Una giornata dedicata alla natura a cura di Biacco Trekking alla scoperta della “Rocca del Topo”.

In territorio di Mineo l’area definita del Monte Catalfaro, toponimo di chiara origine araba, è un pianoro roccioso di origine vulcanica da cui si apre uno struggente panorama sulla sottostante Piana di Catania.

L’area del Catalfaro è senz’altro un ‘area di straordinario interesse naturalistico, storico e letterario.

Il trekking avrà inizio sul costone calcareo su cui giace “Villa Santa Margherita” la residenza estiva del noto scrittore Luigi Capuna e sarà qui che si scoprirà il “dilemma della Lupa” protagonista dell’omonimo romanzo verghiano, i racconti del “nuzzaro” Scurpiddu che con i suoi tacchini muoveva i suoi passi proprio sui fianchi do “Munti”, il Catalfaro nell’800.

Si scenderà nella profonda gola del Vallone “Lamia” incisa dall’omonimo fiume, ormai ridotto a ruscello, tipico esempio di “cava” del tavolato Ibleo.

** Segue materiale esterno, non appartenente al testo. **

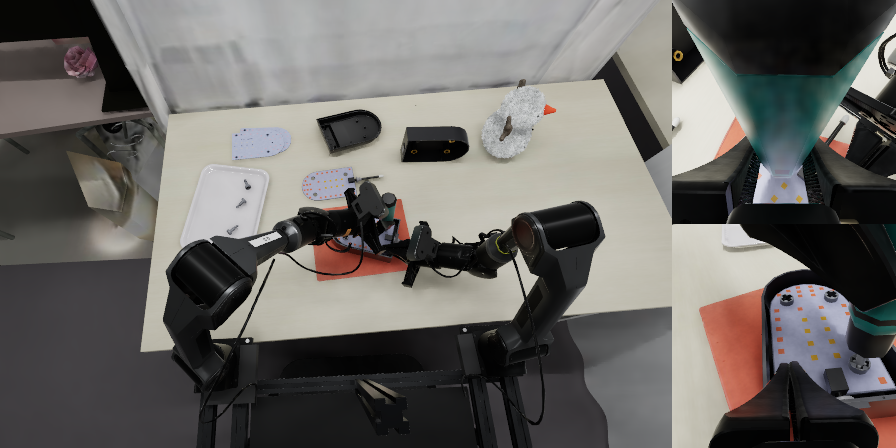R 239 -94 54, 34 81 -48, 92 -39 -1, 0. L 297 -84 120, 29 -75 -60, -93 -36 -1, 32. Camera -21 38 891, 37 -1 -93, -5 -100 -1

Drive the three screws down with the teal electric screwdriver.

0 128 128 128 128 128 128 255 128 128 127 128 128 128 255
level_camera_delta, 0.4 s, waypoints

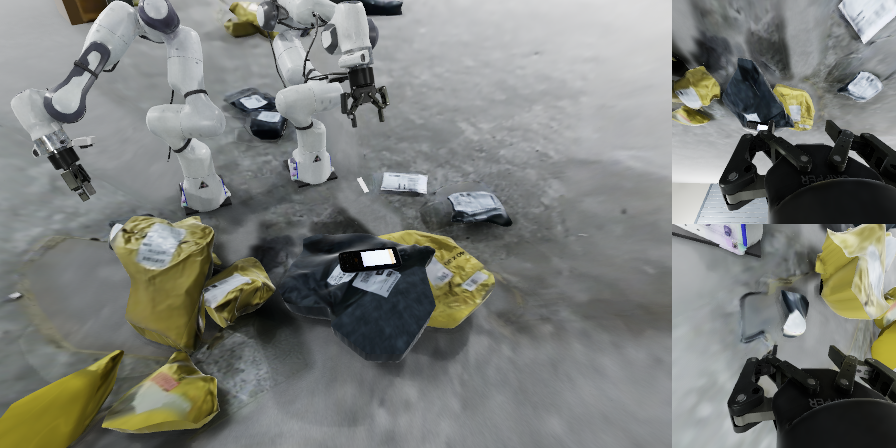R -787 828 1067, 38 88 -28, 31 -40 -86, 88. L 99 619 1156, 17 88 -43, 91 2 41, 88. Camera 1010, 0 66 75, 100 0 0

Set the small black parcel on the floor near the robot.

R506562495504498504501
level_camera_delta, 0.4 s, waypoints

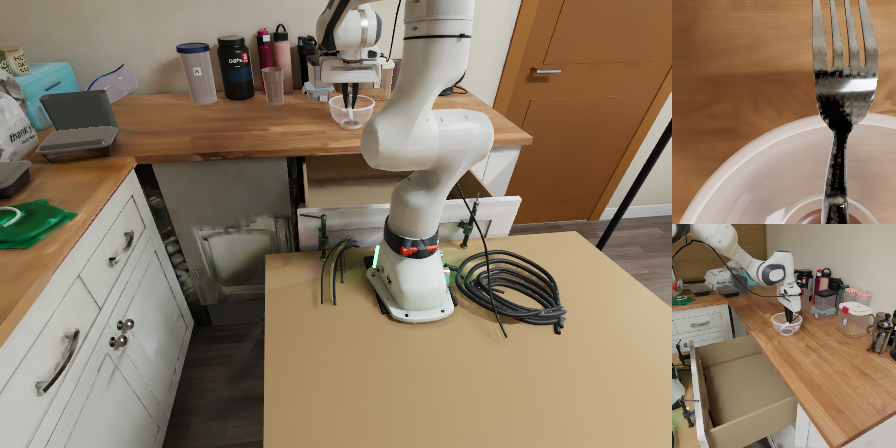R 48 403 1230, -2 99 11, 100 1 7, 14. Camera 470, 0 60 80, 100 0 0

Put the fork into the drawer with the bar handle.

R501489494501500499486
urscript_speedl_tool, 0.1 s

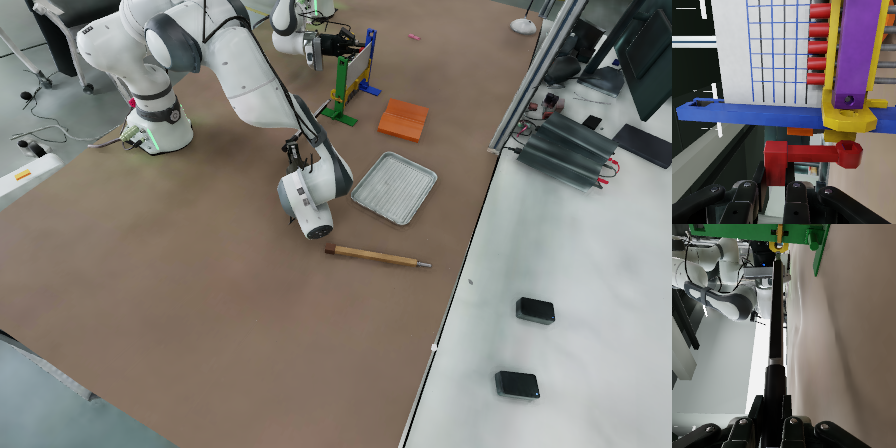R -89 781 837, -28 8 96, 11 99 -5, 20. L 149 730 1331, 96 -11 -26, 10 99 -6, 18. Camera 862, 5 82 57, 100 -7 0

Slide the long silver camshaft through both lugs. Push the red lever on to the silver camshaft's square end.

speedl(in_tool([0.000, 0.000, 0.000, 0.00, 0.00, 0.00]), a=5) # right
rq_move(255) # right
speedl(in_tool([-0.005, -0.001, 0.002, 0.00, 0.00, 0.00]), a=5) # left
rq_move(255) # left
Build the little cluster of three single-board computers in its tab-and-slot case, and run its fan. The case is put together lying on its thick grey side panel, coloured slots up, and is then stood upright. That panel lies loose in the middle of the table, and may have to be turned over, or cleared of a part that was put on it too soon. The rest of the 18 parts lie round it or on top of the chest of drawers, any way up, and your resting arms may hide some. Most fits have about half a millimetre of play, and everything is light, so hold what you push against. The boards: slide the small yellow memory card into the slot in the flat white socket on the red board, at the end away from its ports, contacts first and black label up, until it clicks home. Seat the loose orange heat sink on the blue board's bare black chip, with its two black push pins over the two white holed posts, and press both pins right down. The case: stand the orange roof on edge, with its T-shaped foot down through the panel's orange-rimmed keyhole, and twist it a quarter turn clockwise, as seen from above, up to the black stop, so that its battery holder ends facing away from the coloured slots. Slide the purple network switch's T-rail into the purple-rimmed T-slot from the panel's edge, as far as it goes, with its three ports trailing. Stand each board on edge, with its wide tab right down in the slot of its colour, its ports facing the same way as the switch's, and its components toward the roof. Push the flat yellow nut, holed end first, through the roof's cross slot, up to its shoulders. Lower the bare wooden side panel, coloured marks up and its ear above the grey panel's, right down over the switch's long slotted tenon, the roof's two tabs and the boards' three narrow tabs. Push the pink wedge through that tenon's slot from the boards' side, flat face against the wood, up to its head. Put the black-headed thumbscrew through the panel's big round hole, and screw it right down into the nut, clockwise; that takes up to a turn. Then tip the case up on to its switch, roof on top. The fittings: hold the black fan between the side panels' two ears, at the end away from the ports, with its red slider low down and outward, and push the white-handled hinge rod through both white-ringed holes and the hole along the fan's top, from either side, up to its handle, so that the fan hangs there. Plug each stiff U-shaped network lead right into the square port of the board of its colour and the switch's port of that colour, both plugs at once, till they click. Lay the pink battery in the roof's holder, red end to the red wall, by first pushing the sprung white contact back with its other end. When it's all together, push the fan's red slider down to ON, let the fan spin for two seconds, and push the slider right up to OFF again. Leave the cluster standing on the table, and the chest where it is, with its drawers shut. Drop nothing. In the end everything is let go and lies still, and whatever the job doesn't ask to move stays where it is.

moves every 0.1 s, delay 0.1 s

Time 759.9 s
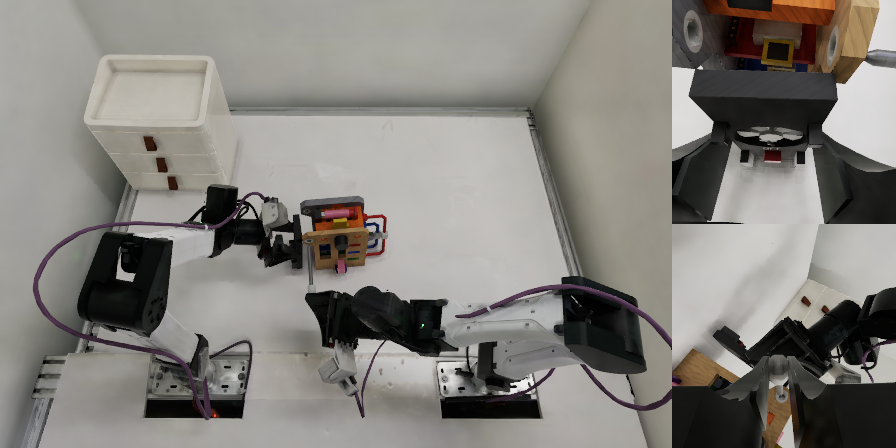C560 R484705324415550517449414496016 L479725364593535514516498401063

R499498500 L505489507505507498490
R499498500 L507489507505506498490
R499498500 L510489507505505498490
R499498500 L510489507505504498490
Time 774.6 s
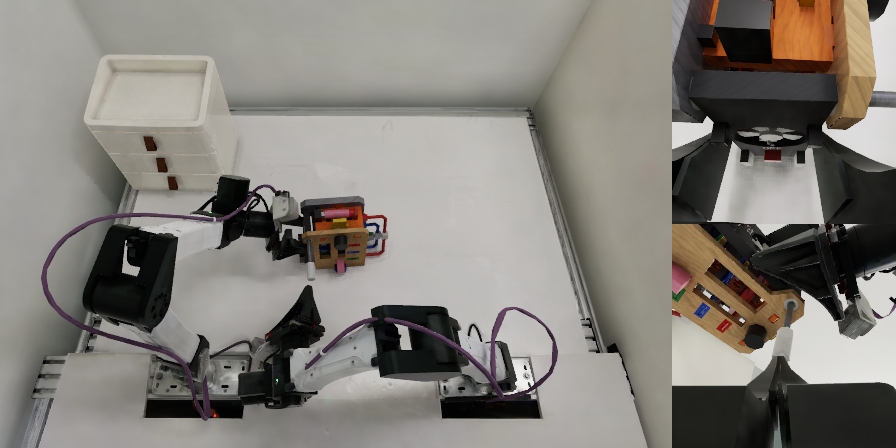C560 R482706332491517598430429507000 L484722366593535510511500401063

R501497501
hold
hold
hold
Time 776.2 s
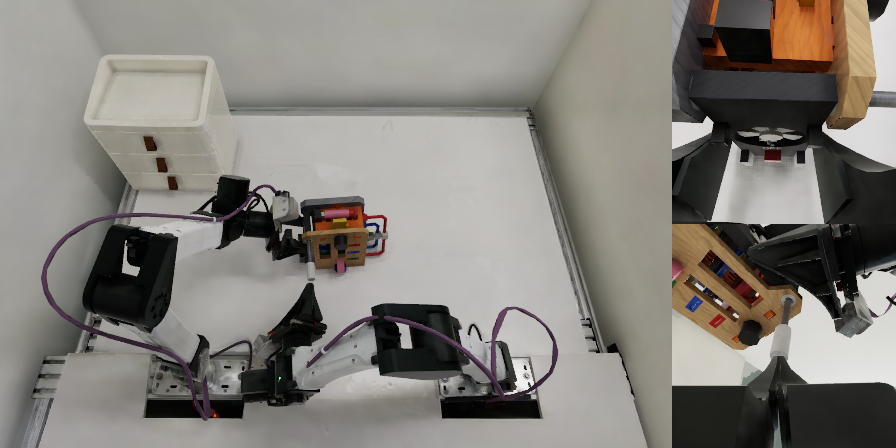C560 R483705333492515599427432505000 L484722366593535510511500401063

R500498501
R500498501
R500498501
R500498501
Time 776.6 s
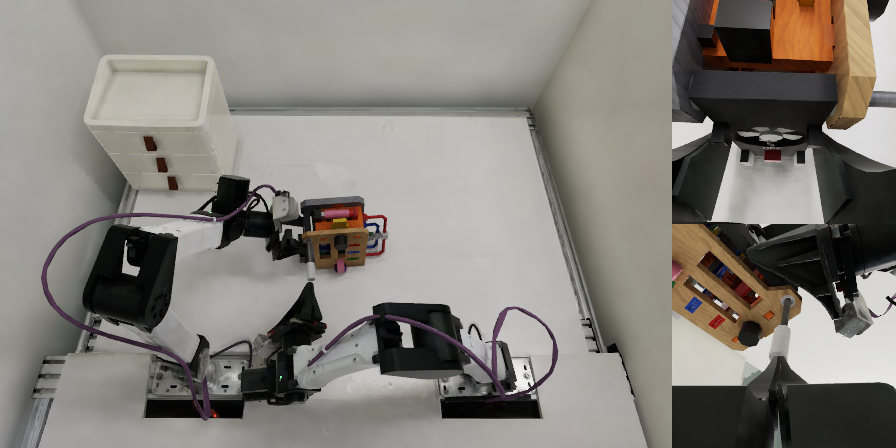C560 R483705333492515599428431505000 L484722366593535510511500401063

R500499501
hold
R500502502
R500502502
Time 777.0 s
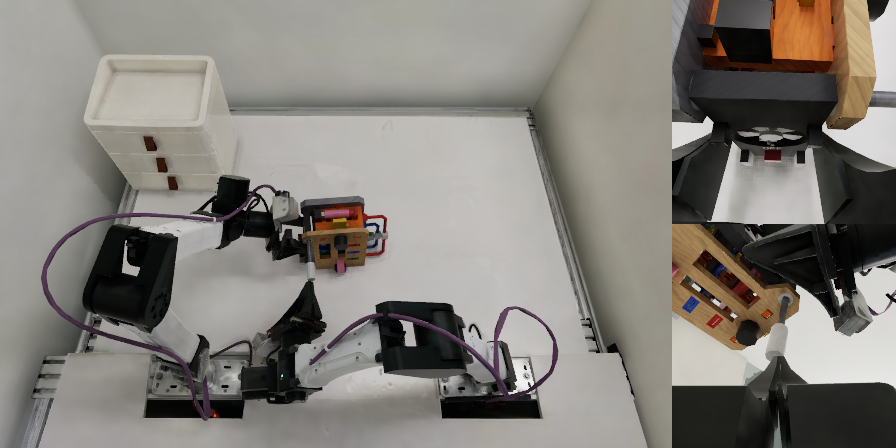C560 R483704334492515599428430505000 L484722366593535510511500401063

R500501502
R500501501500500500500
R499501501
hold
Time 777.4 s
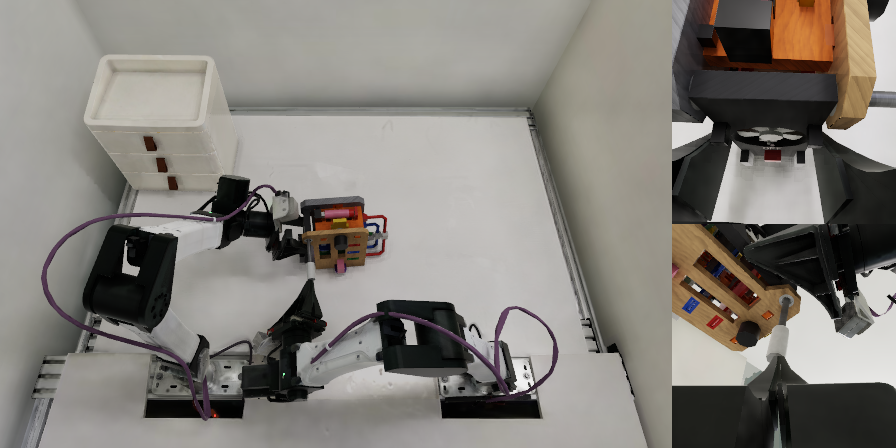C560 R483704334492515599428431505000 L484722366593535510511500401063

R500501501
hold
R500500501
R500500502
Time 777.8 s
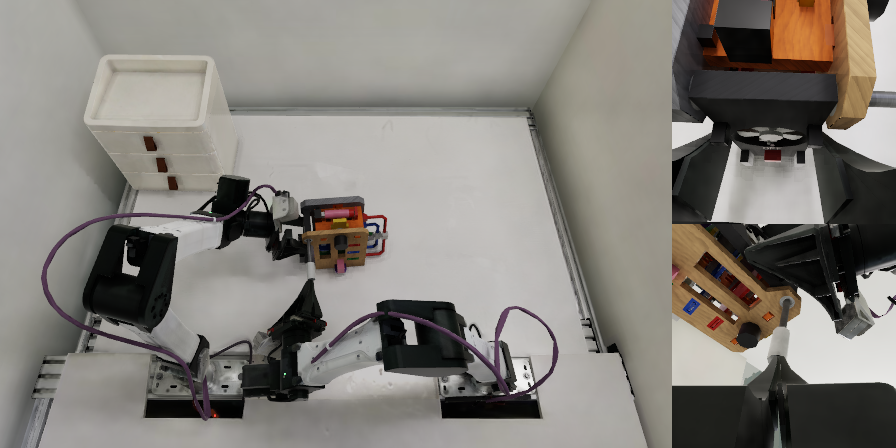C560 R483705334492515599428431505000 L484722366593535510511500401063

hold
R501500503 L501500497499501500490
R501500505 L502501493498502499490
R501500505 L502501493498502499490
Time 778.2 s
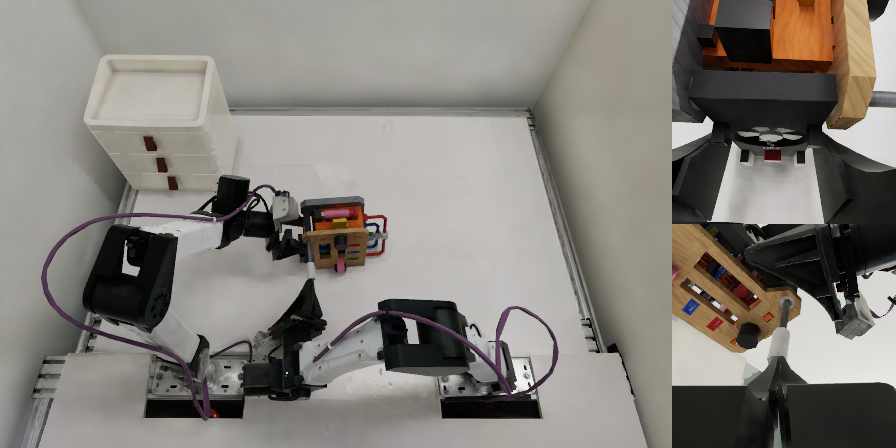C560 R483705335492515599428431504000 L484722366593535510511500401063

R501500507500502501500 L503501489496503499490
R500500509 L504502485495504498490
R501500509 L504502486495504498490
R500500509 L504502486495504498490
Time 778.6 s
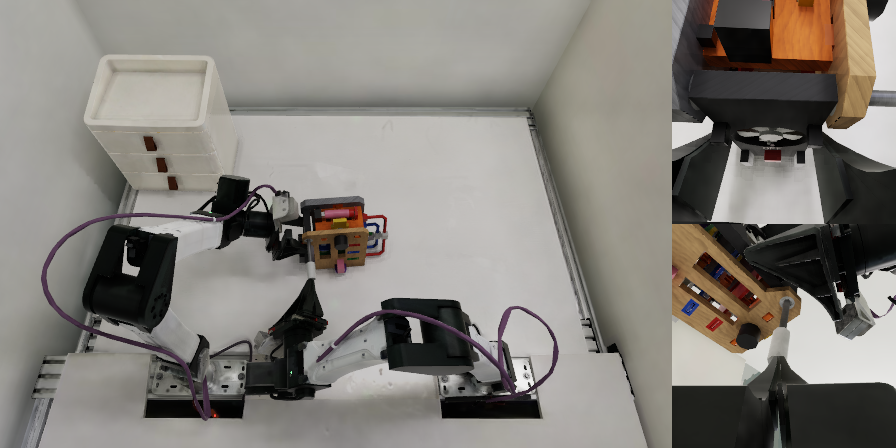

Tra una vegetazione ricca e rigogliosa vedremo da lontano la grotta del “Drafone” o rinominata dai locali “Grotta di Sant’Agrippina” da cui deriva la leggenda della vergine e martire protocristiana patrona del centro abitato Ibleo.

Si punterà verso “la piana” o valle dei Margi e dopo aver costeggiato gli aranceti e respirato i primi profumi di zagara si risaliranno le pendici ad est del Catalfaro passando dalla necropoli di “Porrazzelle”, testimonianza di straordinaria importanza storica in quanto dimostra che già in epoca sicula la zona del Catalfaro fosse sede di insediamenti umani.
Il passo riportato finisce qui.